The Fulton Street pedestrian mall is interesting, I read a bit about it on the internet and have walked through it several times. It's in Downtown Brooklyn. Downtown Brooklyn suffered a double whammy of suburbanization and white flight and being next to a much larger downtown district (Manhattan south of 59th street; though downtown in the Manhattan context is usually more as a cardinal direction). Closest west coast match would be Downtown Oakland and San Francisco, but they have more distance between them.

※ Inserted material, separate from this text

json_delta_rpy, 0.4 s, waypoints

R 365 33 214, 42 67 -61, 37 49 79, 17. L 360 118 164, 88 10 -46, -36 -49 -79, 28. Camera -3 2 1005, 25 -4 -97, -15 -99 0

The Fulton Street Mall is open only to buses and delivery vehicles, in some ways it looks more like a regular road than a typical pedestrian mall. Opened sometime in the late 60s or 70s as a way to stem the decline. A study at the time found most visitors to the area didn't drive anyway, so closing it to car traffic should do little harm to businesses. By retail square footage (2 million square feet) it's similar to a large mall, and does very well on a retail sales per square foot basis. But the shops are a bit low-end, and the shoppers are mostly poorer and black. A bit strange because most of the neighborhoods to the south and west are well-off and white (and were white back in the 70s), black areas are mostly to the east. I assume the local white residents go to Manhattan (only a couple miles away) to shop. So some of the upper-middle class white residents think the Fulton Street Mall is need of improvement with "better" shops and the pedestrian mall hasn't done as well as it should have. No push to reopen the streets to full car traffic, at least.